In the time it takes you to read this sentence, the volume of data in existence worldwide – both public and private -- will have grown by more than the volume of data contained in all of the books ever written. On YouTube alone, 35 hours of video are uploaded every minute. Unstructured data is growing at a rate of 80% year-on-year.
Data storage has become a major business issue as more of us live our lives online, as companies large and small capture massive volumes of customer information, and as the regulatory framework around data retention tightens.

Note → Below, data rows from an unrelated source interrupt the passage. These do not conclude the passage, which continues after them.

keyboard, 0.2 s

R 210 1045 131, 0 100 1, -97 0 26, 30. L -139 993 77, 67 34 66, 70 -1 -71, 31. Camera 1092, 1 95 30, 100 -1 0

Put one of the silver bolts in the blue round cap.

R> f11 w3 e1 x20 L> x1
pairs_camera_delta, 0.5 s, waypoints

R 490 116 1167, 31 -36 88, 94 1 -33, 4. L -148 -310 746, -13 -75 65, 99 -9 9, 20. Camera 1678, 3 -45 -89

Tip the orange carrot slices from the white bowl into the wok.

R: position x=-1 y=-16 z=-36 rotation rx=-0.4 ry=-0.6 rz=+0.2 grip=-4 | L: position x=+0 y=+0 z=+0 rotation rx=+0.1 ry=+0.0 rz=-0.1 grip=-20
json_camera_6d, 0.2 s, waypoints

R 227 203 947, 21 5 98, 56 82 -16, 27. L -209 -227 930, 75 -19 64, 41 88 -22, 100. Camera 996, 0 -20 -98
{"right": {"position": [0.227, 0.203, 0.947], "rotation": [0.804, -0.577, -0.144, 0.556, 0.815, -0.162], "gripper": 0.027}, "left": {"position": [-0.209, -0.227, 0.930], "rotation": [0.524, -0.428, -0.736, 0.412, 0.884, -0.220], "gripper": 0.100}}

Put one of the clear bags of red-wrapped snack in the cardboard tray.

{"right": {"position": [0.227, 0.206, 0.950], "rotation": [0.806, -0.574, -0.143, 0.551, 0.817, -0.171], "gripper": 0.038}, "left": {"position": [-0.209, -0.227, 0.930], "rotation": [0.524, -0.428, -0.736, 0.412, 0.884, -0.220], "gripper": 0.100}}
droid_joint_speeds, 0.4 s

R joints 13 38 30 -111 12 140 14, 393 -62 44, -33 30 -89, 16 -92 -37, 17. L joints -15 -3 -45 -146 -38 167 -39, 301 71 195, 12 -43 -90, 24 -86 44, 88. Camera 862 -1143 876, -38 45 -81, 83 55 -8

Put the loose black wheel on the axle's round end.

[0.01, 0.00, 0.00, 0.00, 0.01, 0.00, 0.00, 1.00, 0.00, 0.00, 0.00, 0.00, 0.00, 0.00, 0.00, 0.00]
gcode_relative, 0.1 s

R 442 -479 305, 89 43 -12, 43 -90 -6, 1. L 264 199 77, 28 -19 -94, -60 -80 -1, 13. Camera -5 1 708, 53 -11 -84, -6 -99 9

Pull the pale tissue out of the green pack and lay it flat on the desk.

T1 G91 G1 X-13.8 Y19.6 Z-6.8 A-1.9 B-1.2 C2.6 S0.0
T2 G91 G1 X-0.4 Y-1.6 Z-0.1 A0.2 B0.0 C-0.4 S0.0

The benefits of capturing and securely analyzing data should be obvious to all, yet according to a recent IDC report less than 1% of data is analyzed and more than 80% of it remains unprotected. Put simply, big data is too big for all but the largest companies. Traditional storage models are not scalable enough, while the processing power required to quickly make sense of an almost limitless cache of potentially useful information is beyond all but those with the deepest pockets.
To illustrate, nearly 19 million results turn up if you Googe “big data.” Assuming it takes your browser about five seconds to open each link, that’s over 26,000 man-hours to briefly glimpse each page, never mind take in, analyze and act upon the contents in an intelligent way that benefits your business.
This should put into some sort of context the scale of the task of applying big data logic to both public and private sources. That is, to create a large-scale elastic architecture for data-as-a-service (LEADS) that businesses can use to mine and analyze data published on the entire public web.
The objective of LEADS is to build a decentralized DaaS framework that runs on an elastic collection of micro-clouds. LEADS will provide a means to gather, store, and query publicly available data, as well as process this data in real-time.